Convertible bank preferreds
In early 2008, shortly before the entire financial system was thrown into turmoil, Bank of America issued Bank of America 7.25% Series L Preferred Stock (NYSE: BAC-L). As a major financial institution, Bank of America has enough series of preferred stock to keep any income investor busy. But the Series L preferreds have some notable differences.
Unlike many other series of Bank of America preferred stock, Series L is not redeemable by Bank of America at any time (but Series L can be converted, and we'll discuss this soon). While most series of B of A preferreds trade near liquidation value, a rise in investor confidence surrounding B of A could push prices of B of A preferreds above liquidation. Under that scenario, Bank of America could redeem the preferreds at liquidation limiting potential upside.
Bank of America has already been redeeming some higher yielding classes of preferreds at liquidation. Bank of America Series L preferreds avoid this redemption risk and allow investors to see the full upside of a B of A preferred stock recovery.
But also unlike other series of B of A preferreds, Series L gives exposure to Bank of America common stock upside as well. Series L is convertible at the holder's option to 20 shares of Bank of America common stock at $50 per share (making whole on the $1,000 liquidation value).

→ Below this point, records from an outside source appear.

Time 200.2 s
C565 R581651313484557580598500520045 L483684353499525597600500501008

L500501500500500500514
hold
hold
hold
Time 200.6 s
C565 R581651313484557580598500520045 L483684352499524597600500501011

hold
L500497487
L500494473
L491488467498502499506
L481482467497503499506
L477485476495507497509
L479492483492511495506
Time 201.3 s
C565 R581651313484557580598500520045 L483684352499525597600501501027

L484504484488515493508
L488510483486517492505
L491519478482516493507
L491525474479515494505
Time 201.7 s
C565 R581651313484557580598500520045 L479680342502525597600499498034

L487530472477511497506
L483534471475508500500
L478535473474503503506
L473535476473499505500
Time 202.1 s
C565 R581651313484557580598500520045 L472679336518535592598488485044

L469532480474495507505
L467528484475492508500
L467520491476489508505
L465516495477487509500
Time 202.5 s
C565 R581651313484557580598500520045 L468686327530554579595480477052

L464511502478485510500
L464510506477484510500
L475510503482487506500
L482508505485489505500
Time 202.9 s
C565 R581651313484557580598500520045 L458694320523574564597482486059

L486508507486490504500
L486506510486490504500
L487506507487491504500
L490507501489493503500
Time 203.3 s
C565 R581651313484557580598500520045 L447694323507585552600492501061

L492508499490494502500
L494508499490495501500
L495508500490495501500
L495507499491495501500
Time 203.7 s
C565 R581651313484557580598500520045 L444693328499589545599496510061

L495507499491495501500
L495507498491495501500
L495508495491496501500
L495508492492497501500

There are many reasons to be bullish on Bank of America. A low price to book value, substantial potential earnings growth, greater dividends and share buybacks, and a slowly recovering economy. I've seen reasonable arguments made that B of A common shares could be in the $20 range next year with some predictions figuring for a share price in the $30 range over the next few years. While this would make for great returns for current common stock investors, it's still quite a distance away from the $50 per share conversion level in Series L.
But with Series L not being redeemable for cash by B of A, Series L investors essentially get a perpetual option to buy 20 shares of B of A at $50 per share. And since Series L provides roughly the same yield as other classes of B of A preferreds, this option comes at virtually no cost to the buyer.

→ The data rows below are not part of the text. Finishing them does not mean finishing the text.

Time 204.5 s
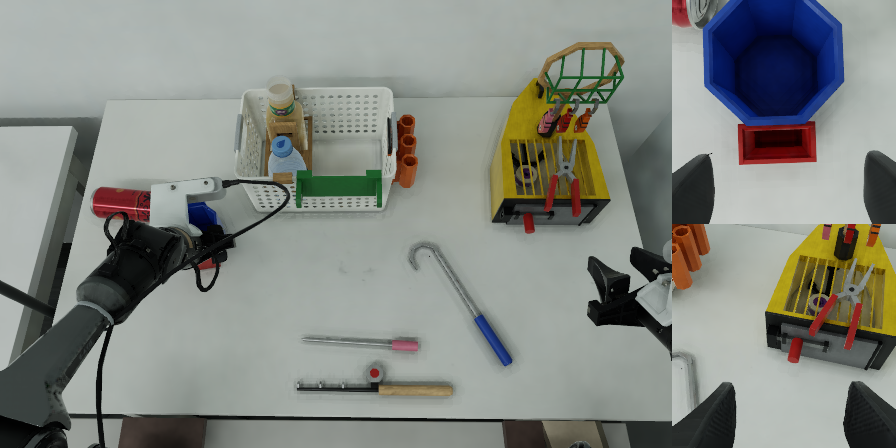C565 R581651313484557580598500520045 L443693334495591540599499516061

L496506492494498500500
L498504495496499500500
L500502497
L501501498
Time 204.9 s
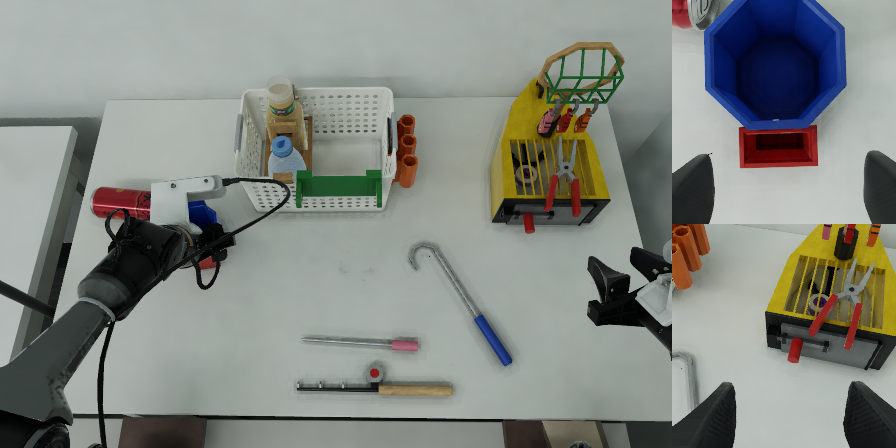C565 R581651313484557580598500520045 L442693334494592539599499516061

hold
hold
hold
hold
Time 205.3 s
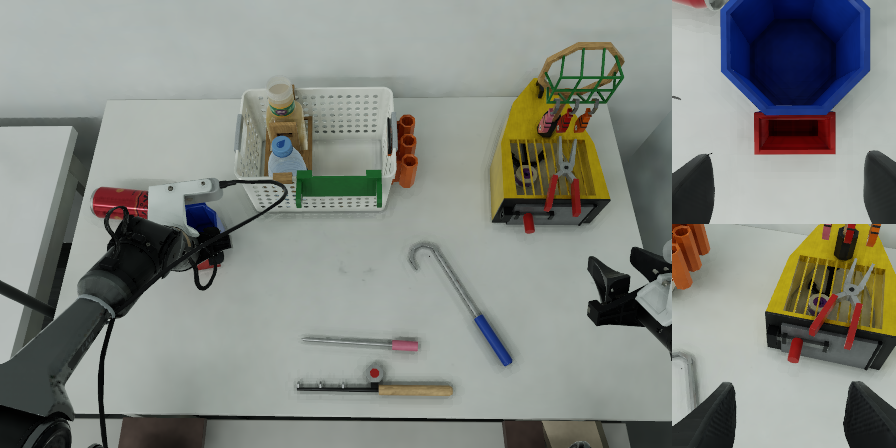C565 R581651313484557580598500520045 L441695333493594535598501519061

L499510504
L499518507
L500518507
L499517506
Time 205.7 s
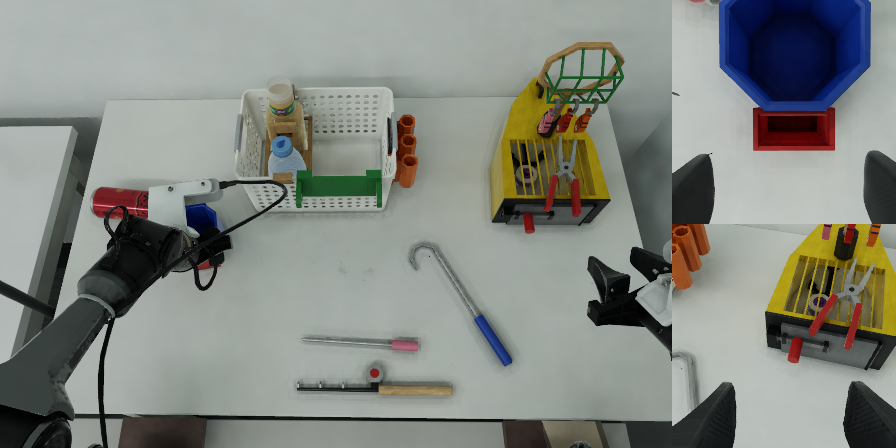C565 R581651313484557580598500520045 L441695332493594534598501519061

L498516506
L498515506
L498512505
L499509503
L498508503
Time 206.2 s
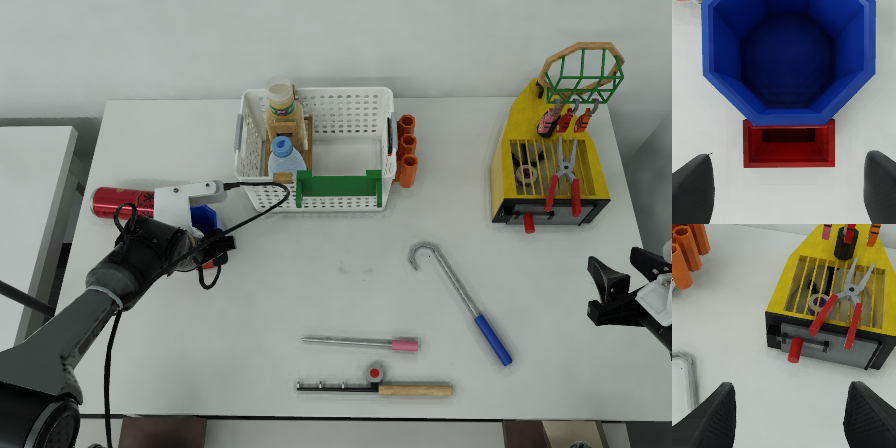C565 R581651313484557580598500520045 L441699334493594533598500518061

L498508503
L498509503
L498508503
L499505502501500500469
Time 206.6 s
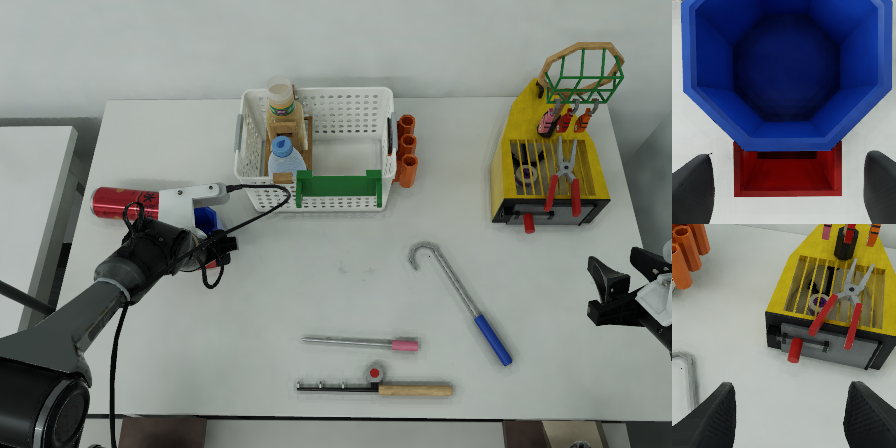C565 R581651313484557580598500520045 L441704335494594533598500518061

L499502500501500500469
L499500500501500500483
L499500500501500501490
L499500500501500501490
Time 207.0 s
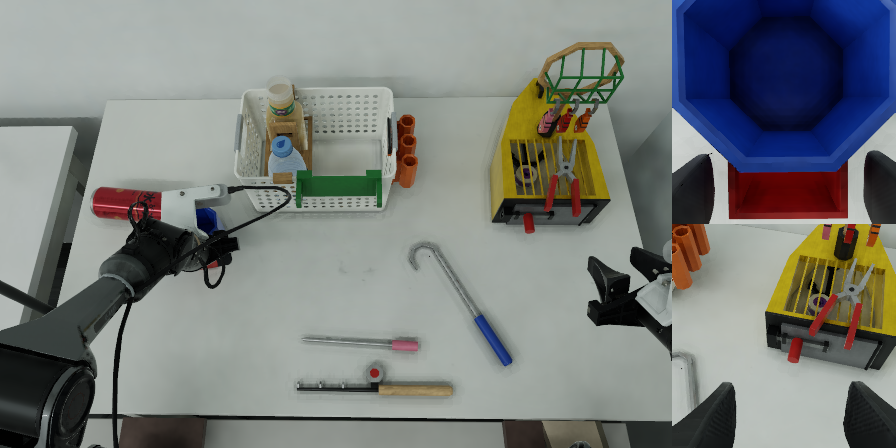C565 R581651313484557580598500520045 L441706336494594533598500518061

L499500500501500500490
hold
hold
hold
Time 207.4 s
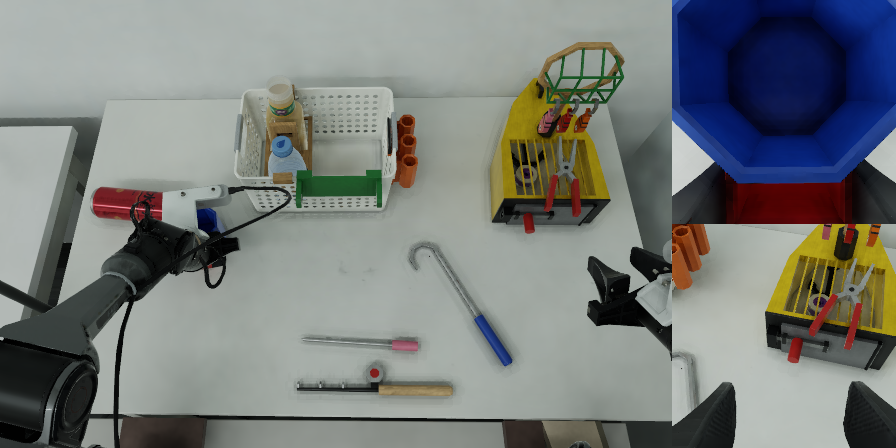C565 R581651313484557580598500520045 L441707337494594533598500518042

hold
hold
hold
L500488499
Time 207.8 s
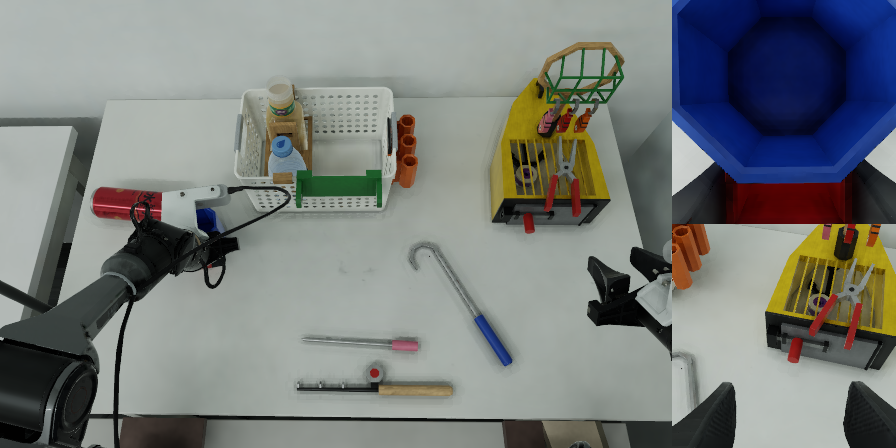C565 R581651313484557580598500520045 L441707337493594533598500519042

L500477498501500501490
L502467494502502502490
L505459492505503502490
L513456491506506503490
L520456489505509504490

It should be noted that B of A can convert Series L to common stock at its own option; however, the common stock price must be at least 30% above the $50 conversion price for 20 of the 30 previous trading days. In other words, Bank of America would have to shell out at least $1,300 in common stock to redeem Series L, currently trading around $1,050.

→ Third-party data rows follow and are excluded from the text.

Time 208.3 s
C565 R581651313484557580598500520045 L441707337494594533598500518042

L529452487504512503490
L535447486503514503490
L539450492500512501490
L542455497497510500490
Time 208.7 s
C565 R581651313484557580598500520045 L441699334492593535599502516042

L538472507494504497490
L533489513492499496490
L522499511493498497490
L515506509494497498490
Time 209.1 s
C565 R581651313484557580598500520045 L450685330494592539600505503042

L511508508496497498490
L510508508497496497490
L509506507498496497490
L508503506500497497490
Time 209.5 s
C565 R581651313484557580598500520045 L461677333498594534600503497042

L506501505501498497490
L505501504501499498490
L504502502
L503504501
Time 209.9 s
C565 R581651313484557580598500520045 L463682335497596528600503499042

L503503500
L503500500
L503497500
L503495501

Royal Bank of Scotland Group (NWG 1.92%) remains a hot button political issue in the U.K. as the financial giant remains effectively 81% owned by the government. Fears surrounding the potential actions of the government have kept yields on many series of RBS preferred stock above 7%.
Investors willing to accept this risk on the idea that the government will eventually reprivatize the bank not only collect 7%+ yields, but can acquire preferred shares at a substantial discount to liquidation value. With $25 liquidation values, many shares trade below the $22 range with RBS Series L preferred stock (NYSE: RBS-L) occasionally slipping below $20 per share while still offering a 7.2% current yield. As with Bank of America, RBS has enough series of preferred stock to fill a shopping catalog, so investors should look at other series as well and decide which is best for them.
If RBS is returned to the private sector or a clear plan for doing so is laid out, RBS preferreds could rise closer to liquidation value. Additionally, stronger earnings and a better outlook likely to happen in a European banking recovery should increase confidence in RBS, making preferred stock less risky and more valuable.